The Daurs were said to be the descendants of Khitan people in Liao Dynasty (916 AD–1125 AD). Other hypotheses suggested that their ancestors could be traced back to the local people in northern Heilongjiang Province and to some tribes of the Heishui region (same province) during the Shui and Tang Dynasty (581 AD–907 AD) (Du and Yip 1993). Our results demonstrated that Daur contained a high amount of the haplogroups prevalent in northern China (>46%), thus consistent with their northern origin.

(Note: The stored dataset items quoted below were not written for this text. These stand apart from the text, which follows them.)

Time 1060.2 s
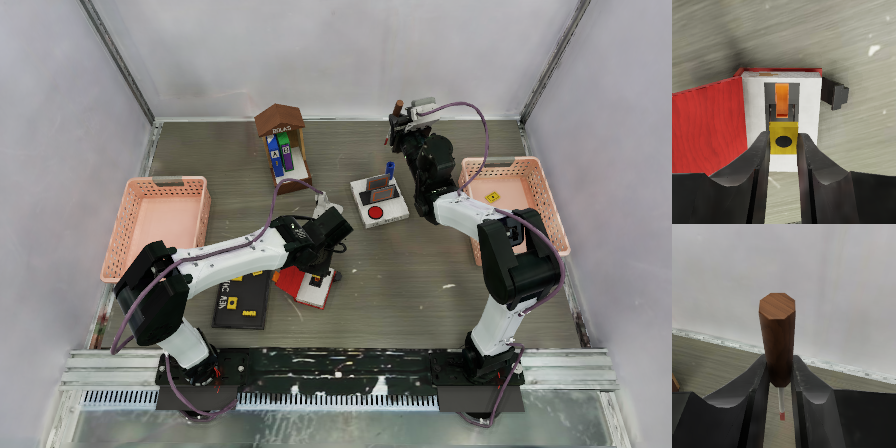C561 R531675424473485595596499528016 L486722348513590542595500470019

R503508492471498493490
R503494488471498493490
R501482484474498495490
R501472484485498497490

According to historical documents, the Ewenkis traced their origin to the populations who lived around Lake Baikal and adjacent eastern regions more than 2,000 years ago, and were divided into three long-separated branches (Solon, Tungus, and Yakut; Du and Yip 1993). Our results supported the suggestion that the Ewenki is a typically northern population, for more than 63% of its maternal components are composed of haplogroups D, G, C, and Z. Furthermore, the high frequencies of haplogroups C and D but lower haplotype diversity (0.956±0.011; Table 4) observed in Ewenki sample suggested that Ewenki might have undergone recurrent genetic drifts because of its small population size (about 26,000, 1990 census) and episodes of population fragmentation during its development (Du and Yip 1993).

Table 4. Genetic diversities in the seven northern ethnic populations. The genetic diversities in the populations were calculated according to the HVS-I sequence [relative to 16001–16400 in the revised reference sequence (Andrews et al. 1999)]

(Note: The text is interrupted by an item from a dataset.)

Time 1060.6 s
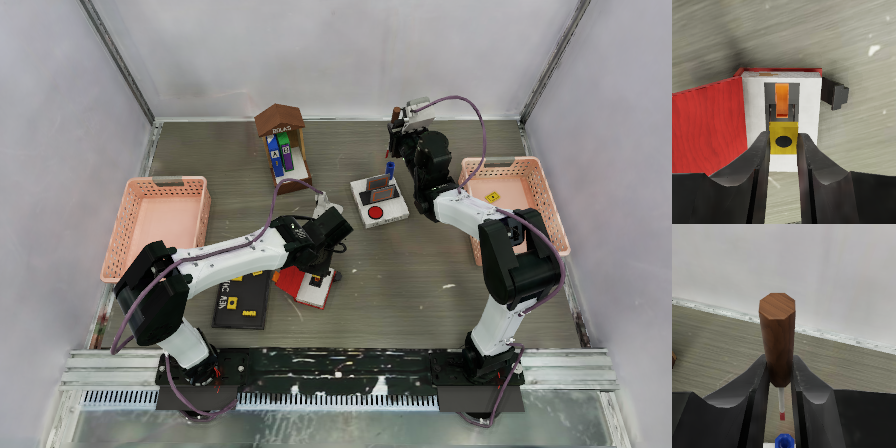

The Oroqens were regarded as the earliest inhabitants who lived in the Heilong River valley (Du and Yip 1993). The Oroqen population size experienced serious reduction during the past ten decades: the population size was about 18,000 in 1895, but was reduced to 2,256 by 1953. In 1990, the sample size increased to 6,965 (Du and Yip 1993). The genetic structure of our Oroqen sample showed concordant features with its small population size and recorded history: high frequencies (86.4%) of north-prevalent haplogroups, such as D, G, C, and Z, were found, but with low haplotype diversity (0.948±0.015; Table 4).

The formation and development of the Mongolian population was a complex process affected by integrating many Turkic-speaking tribes and some ethnic groups such as Han, Manchu, and Daur. Although the south-prevalent hapologroups F, R9b (formerly R10 in Yao and Zhang, 2002; c.f. Kong et al. 2003), and N9a were found with a low frequency in the Mongolian sample, the main maternal components of the population are composed of the north-prevalent haplogroups, which occupy more than 58% of the total samples.

In short, we identified another coding region segment (region 14576–16047) that is informative for discerning the haplogroup status of East Asian mtDNAs besides the previously reported ones (Yao et al. 2002a). Although the matrilineal genetic components of the five northern Chinese ethnic populations differed, the observed genetic profile was in general consistent with that of the Chinese Han regional samples (Yao et al. 2002a). The presence of northern population prevalent haplogroups D, G, C, and Z in these populations gave direct information in supporting their northern origin. Therefore, the matrilineal structures of these five northern Chinese ethnic populations reflected both the regional features and their ethnohistory.